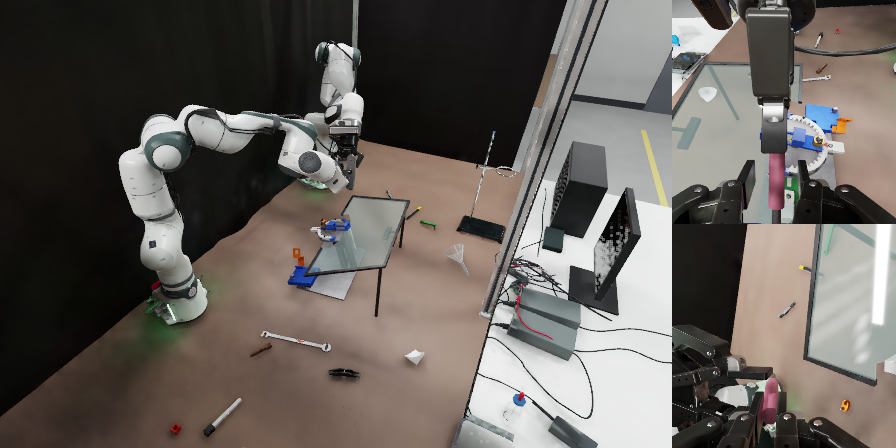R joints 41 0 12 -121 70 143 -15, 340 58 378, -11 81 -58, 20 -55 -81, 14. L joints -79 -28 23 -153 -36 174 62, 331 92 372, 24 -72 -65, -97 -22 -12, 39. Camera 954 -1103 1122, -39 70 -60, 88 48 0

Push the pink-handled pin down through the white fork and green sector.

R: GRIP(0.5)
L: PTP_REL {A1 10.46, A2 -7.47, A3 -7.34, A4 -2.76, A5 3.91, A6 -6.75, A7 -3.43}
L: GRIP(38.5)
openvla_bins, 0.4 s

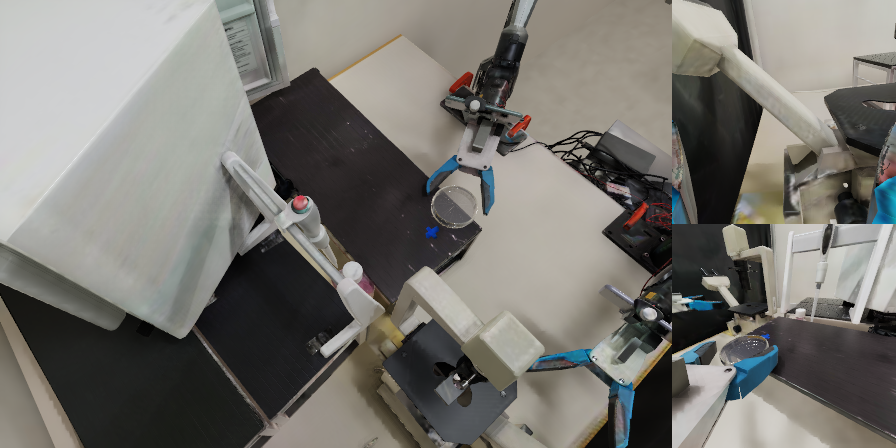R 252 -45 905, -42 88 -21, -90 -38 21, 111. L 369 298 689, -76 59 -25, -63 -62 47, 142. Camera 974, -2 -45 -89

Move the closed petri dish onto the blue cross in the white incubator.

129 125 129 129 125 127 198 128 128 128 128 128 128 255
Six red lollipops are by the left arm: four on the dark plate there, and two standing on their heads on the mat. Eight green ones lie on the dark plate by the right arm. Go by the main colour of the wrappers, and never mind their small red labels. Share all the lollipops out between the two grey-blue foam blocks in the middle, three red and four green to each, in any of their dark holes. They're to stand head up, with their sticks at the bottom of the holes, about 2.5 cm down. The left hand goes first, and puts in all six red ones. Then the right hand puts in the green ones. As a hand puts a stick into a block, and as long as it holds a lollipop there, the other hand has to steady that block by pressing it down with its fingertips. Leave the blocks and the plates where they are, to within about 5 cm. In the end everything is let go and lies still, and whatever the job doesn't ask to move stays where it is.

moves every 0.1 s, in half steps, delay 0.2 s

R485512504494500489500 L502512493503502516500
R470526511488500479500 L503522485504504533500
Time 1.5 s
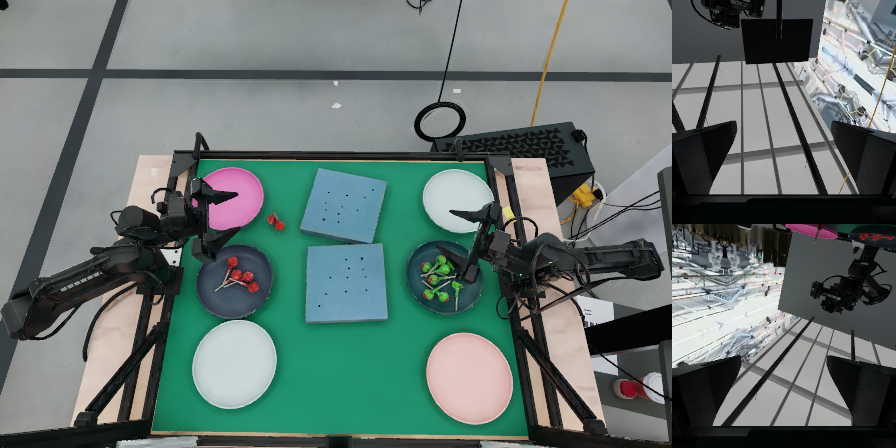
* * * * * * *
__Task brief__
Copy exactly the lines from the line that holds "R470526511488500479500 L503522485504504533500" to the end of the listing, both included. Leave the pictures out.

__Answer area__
R470526511488500479500 L503522485504504533500
Time 1.5 s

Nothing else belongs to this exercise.